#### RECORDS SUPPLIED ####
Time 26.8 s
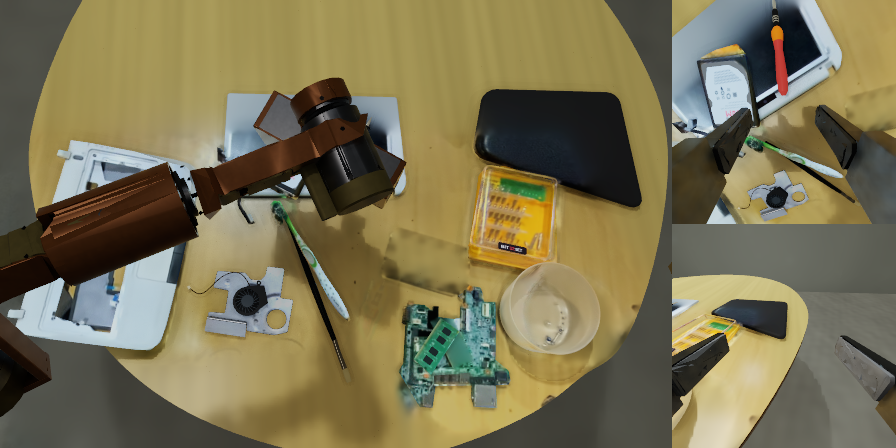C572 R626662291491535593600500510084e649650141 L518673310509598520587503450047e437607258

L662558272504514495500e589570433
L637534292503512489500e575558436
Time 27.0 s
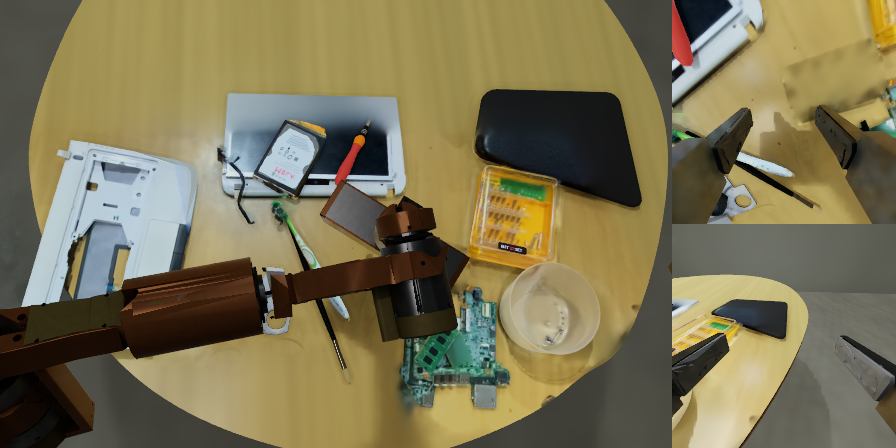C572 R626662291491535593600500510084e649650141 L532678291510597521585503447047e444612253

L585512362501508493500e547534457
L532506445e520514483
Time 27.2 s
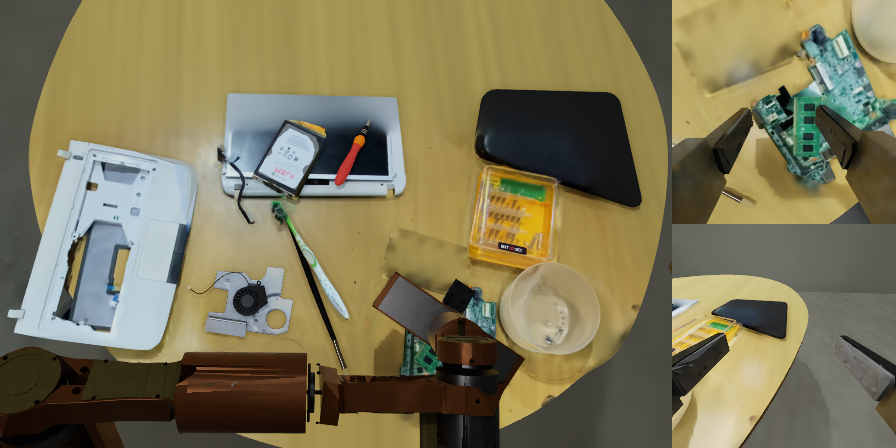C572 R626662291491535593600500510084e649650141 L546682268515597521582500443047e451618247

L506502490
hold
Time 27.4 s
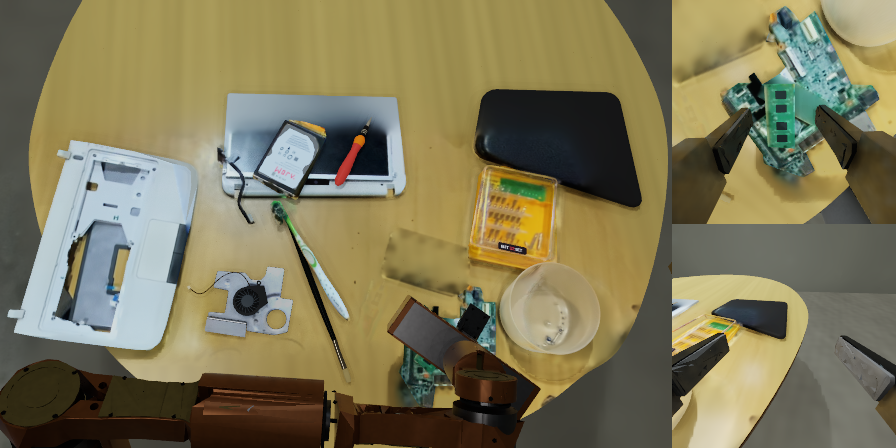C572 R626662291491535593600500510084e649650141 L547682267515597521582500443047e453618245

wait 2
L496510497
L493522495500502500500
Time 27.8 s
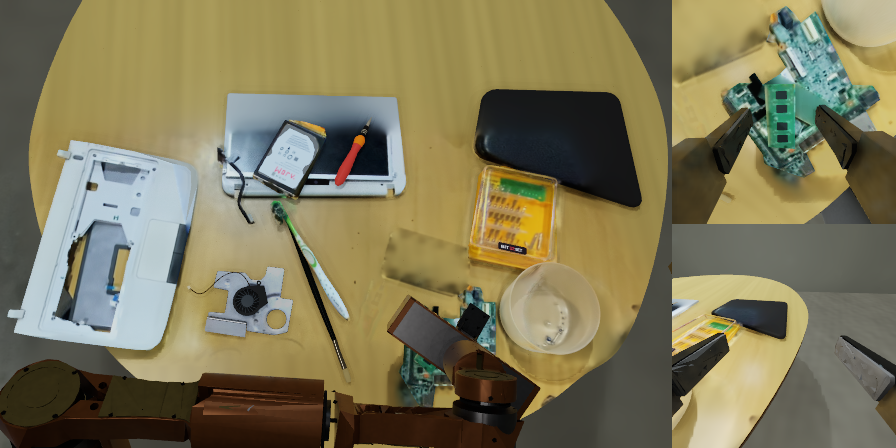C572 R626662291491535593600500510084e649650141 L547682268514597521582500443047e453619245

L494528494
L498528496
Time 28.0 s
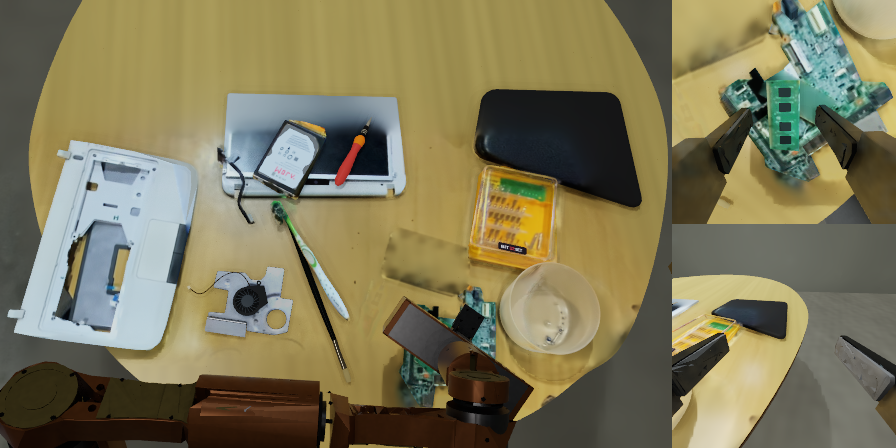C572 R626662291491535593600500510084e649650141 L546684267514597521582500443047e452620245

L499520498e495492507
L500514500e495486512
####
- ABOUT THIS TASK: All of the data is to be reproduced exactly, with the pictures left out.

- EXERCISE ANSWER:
Time 26.8 s
C572 R626662291491535593600500510084e649650141 L518673310509598520587503450047e437607258

L662558272504514495500e589570433
L637534292503512489500e575558436
Time 27.0 s
C572 R626662291491535593600500510084e649650141 L532678291510597521585503447047e444612253

L585512362501508493500e547534457
L532506445e520514483
Time 27.2 s
C572 R626662291491535593600500510084e649650141 L546682268515597521582500443047e451618247

L506502490
hold
Time 27.4 s
C572 R626662291491535593600500510084e649650141 L547682267515597521582500443047e453618245

wait 2
L496510497
L493522495500502500500
Time 27.8 s
C572 R626662291491535593600500510084e649650141 L547682268514597521582500443047e453619245

L494528494
L498528496
Time 28.0 s
C572 R626662291491535593600500510084e649650141 L546684267514597521582500443047e452620245

L499520498e495492507
L500514500e495486512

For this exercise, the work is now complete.